John 11:33-35: Therefore, when Jesus saw her [Mary] weeping, and the Jews who came with her weeping, He groaned in the spirit and was troubled. And He said, “Where have you laid him?”
They said to Him, “Lord, come and see.” Jesus wept.
I told my children that Jesus is troubled when He sees our sorrows. When we cry, He has compassion on us and He groans and weeps with us.
I said other things as well, but I don’t know if any of those other thoughts brought me as much comfort as this one. This image of Jesus weeping beside Mary. I wonder if He hugged her and wiped her tears as He cried with her — like I did with my daughter this morning.

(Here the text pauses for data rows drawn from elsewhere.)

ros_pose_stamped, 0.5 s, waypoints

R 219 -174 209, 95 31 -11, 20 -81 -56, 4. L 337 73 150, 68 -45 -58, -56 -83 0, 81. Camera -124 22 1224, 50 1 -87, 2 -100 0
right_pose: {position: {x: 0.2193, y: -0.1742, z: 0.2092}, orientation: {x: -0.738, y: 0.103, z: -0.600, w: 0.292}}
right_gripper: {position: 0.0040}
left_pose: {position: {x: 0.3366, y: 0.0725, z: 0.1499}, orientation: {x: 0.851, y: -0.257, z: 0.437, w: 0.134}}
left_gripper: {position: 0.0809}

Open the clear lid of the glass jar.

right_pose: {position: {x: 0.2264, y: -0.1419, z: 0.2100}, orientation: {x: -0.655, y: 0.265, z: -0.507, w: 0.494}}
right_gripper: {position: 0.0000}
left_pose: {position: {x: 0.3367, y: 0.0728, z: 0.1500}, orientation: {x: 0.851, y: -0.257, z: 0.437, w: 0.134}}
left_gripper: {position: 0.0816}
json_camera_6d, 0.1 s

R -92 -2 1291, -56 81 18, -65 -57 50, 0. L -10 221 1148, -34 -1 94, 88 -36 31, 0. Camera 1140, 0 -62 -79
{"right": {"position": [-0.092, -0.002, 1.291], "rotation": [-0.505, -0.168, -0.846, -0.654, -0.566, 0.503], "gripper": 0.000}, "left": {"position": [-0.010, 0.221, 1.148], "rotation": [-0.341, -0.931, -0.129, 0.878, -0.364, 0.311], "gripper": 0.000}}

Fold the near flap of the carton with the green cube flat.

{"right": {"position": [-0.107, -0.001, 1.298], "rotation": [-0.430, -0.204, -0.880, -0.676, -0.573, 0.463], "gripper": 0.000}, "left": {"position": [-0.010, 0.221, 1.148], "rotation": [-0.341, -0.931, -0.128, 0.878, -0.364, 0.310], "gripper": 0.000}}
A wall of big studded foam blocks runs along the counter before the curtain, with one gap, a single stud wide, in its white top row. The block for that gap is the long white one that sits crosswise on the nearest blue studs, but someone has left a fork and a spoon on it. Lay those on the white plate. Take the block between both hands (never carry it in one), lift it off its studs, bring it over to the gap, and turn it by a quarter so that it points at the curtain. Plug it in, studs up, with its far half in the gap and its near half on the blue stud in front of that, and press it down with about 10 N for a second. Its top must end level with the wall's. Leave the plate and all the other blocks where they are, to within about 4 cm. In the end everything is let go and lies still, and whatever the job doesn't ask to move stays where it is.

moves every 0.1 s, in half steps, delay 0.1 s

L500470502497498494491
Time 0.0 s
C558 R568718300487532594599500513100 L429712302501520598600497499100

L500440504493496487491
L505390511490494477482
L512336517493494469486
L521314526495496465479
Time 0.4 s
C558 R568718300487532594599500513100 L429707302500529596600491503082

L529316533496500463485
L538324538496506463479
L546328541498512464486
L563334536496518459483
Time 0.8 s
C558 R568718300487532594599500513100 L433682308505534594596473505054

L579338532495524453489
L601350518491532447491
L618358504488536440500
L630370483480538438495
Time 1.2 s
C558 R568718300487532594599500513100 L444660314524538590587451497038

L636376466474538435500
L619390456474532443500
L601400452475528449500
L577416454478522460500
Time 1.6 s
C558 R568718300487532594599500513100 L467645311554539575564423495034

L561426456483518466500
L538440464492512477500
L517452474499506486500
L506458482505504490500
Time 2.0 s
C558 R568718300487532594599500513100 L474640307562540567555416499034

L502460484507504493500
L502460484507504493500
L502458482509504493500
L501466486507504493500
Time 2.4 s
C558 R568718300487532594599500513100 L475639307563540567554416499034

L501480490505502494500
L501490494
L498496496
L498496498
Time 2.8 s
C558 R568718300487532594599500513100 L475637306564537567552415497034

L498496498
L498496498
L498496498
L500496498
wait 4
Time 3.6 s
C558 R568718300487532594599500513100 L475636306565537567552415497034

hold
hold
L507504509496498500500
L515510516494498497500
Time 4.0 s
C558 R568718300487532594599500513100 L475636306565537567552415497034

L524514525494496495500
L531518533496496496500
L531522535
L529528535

In moments when people die or our dreams die or our ideas of how life would be die, our Jesus comes to us and cries with us. His spirit groans, and He weeps with us. I may run to Him and accuse Him or question Him, like Mary did — “Lord, if You had been here, my brother would not have died.” But, as my friend Vickie reminds me, even my accusation and question affirms my faith in His power, in His being sovereign. And that is a form of worship. A lament. King David worshipped God with lamentations. Job did too. Jeremiah did, and his pouring out his sorrows to the Lord are even called the book of Lamentations in the Bible.
I want to be real. I want to come to God and worship Him in Truth. Sometimes that means I say things that don’t sound very church-y, that don’t sound neat and tidy and Christian. Sometimes it means I am throwing a temper tantrum and telling Him how much I don’t understand His ways. Sometimes I even sound like Mary did, “If You wanted to, You could prevent this.” And then I just weep and my spirit groans, and I know His spirit groans with me. And there aren’t really any answers, and I don’t necessarily get the happy ending that Mary got (Lazarus was raised from the dead). At least, I don’t get the immediate happy ending; eventually, I will have the eternally happy ending. But I am comforted knowing that my Jesus is crying with me. And because I know His love for me, my spirit cries out as Job’s did — “yet will I praise Him.”